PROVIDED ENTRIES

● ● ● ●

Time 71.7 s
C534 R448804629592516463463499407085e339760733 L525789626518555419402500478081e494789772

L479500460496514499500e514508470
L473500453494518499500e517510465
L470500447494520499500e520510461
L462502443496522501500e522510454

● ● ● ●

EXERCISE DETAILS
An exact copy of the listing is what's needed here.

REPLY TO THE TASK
Time 71.7 s
C534 R448804629592516463463499407085e339760733 L525789626518555419402500478081e494789772

L479500460496514499500e514508470
L473500453494518499500e517510465
L470500447494520499500e520510461
L462502443496522501500e522510454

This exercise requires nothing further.